A couple of months ago we were scrolling through our social media feed when something caught our eye. Our friends at Skinz Protective Gear were giving away a snowmobile. But this wasn’t your typical giveaway.
This was one of the coolest builds we’ve ever seen: a custom mad-max, military-themed Arctic Cat M8000 barely-recognizable under the host of military green, custom-built Skinz products.
How a small, family-owned and operated company can give away a snowmobile is impressive, but why they were giving away a snowmobile is what really caught our attention. Skinz called this the Ultimate Freedom giveaway, with a tagline that reads “Providing opportunities for those who deserve it the most.”
And to enter ... well, you couldn’t enter. Someone else had to nominate you.
“Our industry is full of action heroes and many who aspire to be really good at riding,” Jeff Hawksworth, owner of Skinz Protective Gear, said. “But what we wanted to do is find some real heroes—people who have sacrificed greatly and have been through a lot. We wanted to find those people and use our industry and community to celebrate them and lift them up.”
The contest kicked off in early October at the Rocky Mountain Snowmobile Expo in Denver, CO, as well as a modest social media push announcing the program.
“This was a small experiment and we had no idea what we were about to unleash,” Jon Miller, creative director at Skinz, said. “We opened it up for nominations for a short three-week window and had our industry friends’ help with sharing it. And then we braced ourselves for how many entries we would get.”
The nominations trickled in slowly at first. “They were emotionally-charged accounts of dozens of brave men and women—best friends, spouses, sons, daughters, parents, siblings,” Miller said. “I couldn’t read through any of the nomination entries without crying.
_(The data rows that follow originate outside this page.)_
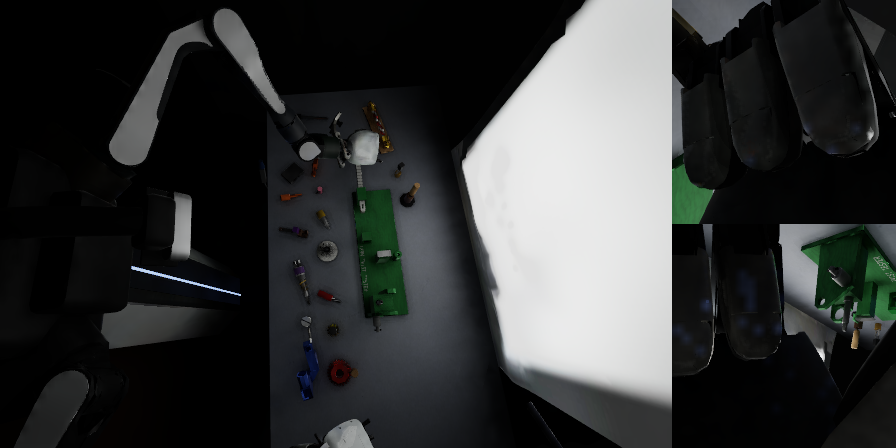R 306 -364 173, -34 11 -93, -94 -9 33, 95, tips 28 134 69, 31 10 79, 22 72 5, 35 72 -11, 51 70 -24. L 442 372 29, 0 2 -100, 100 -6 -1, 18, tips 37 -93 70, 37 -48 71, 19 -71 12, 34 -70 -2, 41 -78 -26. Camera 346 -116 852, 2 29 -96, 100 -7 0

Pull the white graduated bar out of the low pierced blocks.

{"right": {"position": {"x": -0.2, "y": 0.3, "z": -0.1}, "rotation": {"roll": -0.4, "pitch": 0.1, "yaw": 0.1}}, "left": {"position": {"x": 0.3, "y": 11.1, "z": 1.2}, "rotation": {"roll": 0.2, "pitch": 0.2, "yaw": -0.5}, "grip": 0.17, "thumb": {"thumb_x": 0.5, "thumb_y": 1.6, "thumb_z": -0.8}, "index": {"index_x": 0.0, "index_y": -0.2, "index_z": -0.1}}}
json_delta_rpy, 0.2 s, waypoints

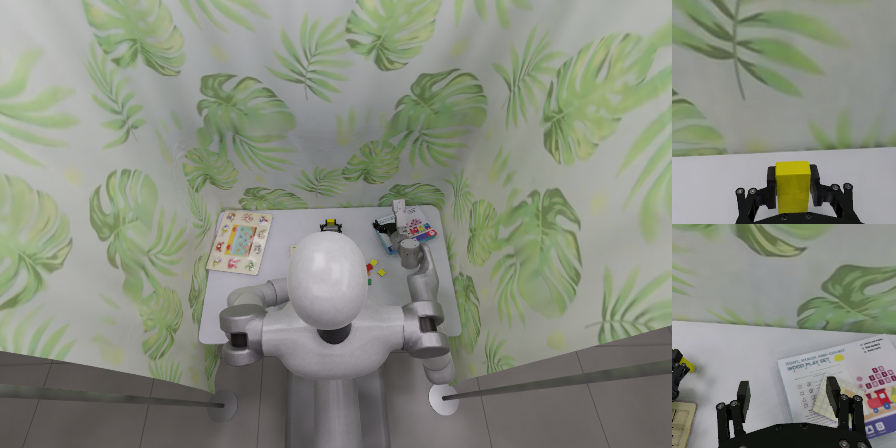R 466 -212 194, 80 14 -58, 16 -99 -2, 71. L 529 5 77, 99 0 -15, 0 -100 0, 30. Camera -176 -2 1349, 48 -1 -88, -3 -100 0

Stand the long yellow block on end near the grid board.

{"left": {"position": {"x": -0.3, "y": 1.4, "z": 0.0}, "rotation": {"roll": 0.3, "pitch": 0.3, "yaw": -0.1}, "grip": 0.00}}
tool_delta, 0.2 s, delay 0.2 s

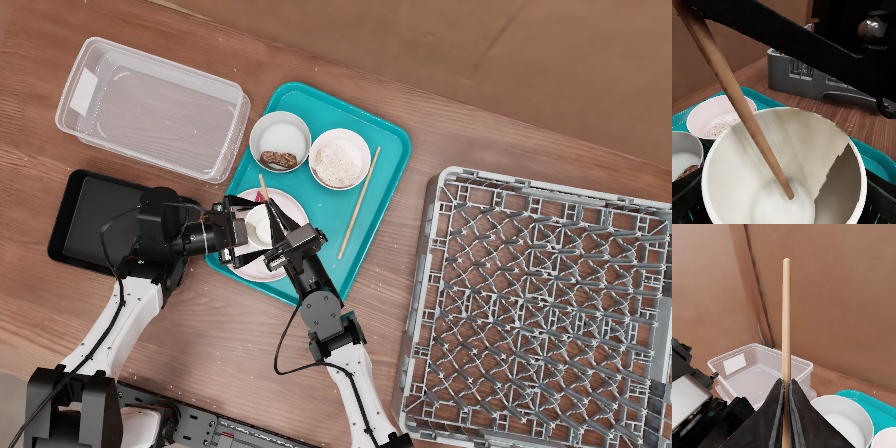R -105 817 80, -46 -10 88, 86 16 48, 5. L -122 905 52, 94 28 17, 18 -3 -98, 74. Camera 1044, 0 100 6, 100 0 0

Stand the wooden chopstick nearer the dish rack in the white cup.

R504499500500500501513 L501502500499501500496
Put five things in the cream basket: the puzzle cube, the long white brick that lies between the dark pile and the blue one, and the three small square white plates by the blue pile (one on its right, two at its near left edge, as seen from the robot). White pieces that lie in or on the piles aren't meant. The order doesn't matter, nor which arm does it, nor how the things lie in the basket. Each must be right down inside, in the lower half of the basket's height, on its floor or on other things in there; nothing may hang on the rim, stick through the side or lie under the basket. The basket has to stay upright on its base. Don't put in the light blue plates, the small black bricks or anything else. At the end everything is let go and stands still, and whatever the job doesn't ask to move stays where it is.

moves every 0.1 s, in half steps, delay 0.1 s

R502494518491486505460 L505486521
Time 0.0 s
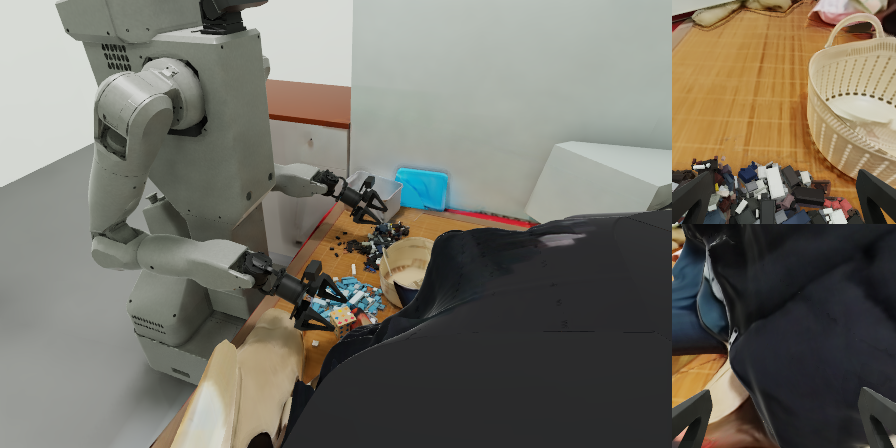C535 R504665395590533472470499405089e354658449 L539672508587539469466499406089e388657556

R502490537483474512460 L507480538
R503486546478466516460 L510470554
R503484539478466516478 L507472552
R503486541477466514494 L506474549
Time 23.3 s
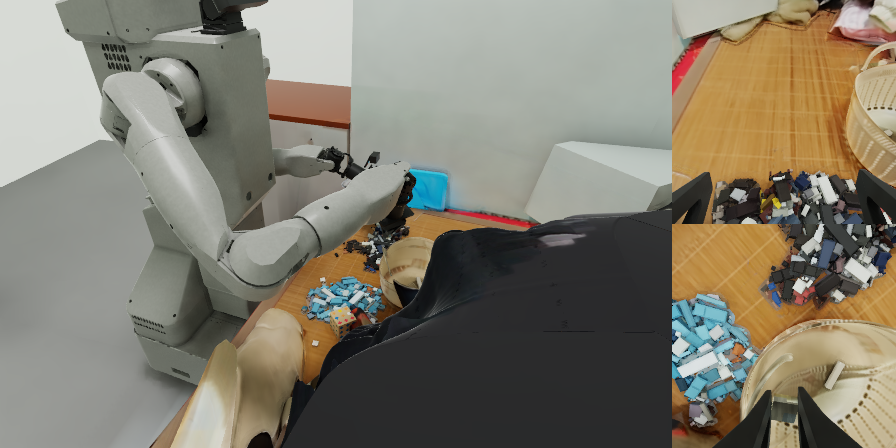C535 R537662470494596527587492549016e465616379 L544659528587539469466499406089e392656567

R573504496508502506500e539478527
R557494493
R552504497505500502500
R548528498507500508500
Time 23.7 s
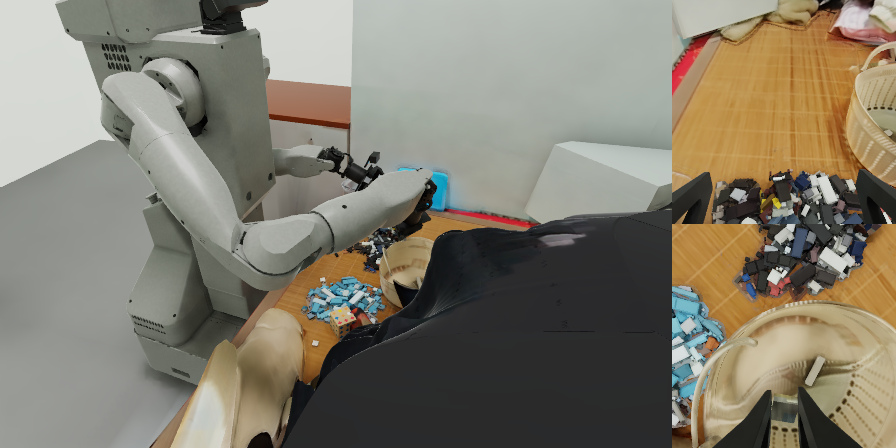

I personally had no idea how the Hawksworth family was going to pick the winners.”
As Veteran’s Day drew closer, the pressure was on. Three finalists were selected, based on two points of criteria—sacrifice as well as a passion for snowmobiling. “Sacrifice was the most important, of course,” Hawksworth said. “But we also wanted to make sure that whoever won this snowmobile, that it would be used to its potential, and that it would get into the hands of someone who might not have otherwise had the opportunity to own a new sled.”